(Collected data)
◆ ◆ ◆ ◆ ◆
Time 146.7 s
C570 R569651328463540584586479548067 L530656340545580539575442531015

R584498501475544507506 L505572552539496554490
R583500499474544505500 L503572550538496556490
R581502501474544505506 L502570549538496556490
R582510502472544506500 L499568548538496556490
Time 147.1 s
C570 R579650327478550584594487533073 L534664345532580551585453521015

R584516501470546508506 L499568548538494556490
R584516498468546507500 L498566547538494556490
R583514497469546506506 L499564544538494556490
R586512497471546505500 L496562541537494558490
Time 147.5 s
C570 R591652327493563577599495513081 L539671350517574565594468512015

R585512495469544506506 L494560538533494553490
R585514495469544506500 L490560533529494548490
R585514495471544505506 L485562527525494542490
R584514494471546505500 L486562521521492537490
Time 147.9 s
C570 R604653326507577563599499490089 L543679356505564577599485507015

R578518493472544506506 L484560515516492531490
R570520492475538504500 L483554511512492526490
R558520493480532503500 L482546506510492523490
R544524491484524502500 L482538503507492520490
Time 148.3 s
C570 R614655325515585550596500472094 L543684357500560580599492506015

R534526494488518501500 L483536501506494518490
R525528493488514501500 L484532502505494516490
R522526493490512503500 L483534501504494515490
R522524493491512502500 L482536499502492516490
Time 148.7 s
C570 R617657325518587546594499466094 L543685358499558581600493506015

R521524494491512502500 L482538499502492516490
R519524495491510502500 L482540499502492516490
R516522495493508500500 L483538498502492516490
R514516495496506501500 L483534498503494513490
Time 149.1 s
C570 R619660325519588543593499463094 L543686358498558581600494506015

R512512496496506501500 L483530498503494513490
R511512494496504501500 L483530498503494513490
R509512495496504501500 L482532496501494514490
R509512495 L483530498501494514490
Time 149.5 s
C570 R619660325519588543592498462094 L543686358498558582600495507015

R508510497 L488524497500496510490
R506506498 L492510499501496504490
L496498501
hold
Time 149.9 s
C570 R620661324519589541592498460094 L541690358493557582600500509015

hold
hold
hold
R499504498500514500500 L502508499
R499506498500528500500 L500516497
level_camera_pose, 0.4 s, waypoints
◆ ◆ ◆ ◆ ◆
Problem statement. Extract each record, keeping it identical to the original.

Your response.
Time 146.7 s
C570 R569651328463540584586479548067 L530656340545580539575442531015

R584498501475544507506 L505572552539496554490
R583500499474544505500 L503572550538496556490
R581502501474544505506 L502570549538496556490
R582510502472544506500 L499568548538496556490
Time 147.1 s
C570 R579650327478550584594487533073 L534664345532580551585453521015

R584516501470546508506 L499568548538494556490
R584516498468546507500 L498566547538494556490
R583514497469546506506 L499564544538494556490
R586512497471546505500 L496562541537494558490
Time 147.5 s
C570 R591652327493563577599495513081 L539671350517574565594468512015

R585512495469544506506 L494560538533494553490
R585514495469544506500 L490560533529494548490
R585514495471544505506 L485562527525494542490
R584514494471546505500 L486562521521492537490
Time 147.9 s
C570 R604653326507577563599499490089 L543679356505564577599485507015

R578518493472544506506 L484560515516492531490
R570520492475538504500 L483554511512492526490
R558520493480532503500 L482546506510492523490
R544524491484524502500 L482538503507492520490
Time 148.3 s
C570 R614655325515585550596500472094 L543684357500560580599492506015

R534526494488518501500 L483536501506494518490
R525528493488514501500 L484532502505494516490
R522526493490512503500 L483534501504494515490
R522524493491512502500 L482536499502492516490
Time 148.7 s
C570 R617657325518587546594499466094 L543685358499558581600493506015

R521524494491512502500 L482538499502492516490
R519524495491510502500 L482540499502492516490
R516522495493508500500 L483538498502492516490
R514516495496506501500 L483534498503494513490
Time 149.1 s
C570 R619660325519588543593499463094 L543686358498558581600494506015

R512512496496506501500 L483530498503494513490
R511512494496504501500 L483530498503494513490
R509512495496504501500 L482532496501494514490
R509512495 L483530498501494514490
Time 149.5 s
C570 R619660325519588543592498462094 L543686358498558582600495507015

R508510497 L488524497500496510490
R506506498 L492510499501496504490
L496498501
hold
Time 149.9 s
C570 R620661324519589541592498460094 L541690358493557582600500509015

hold
hold
hold
R499504498500514500500 L502508499
R499506498500528500500 L500516497
level_camera_pose, 0.4 s, waypoints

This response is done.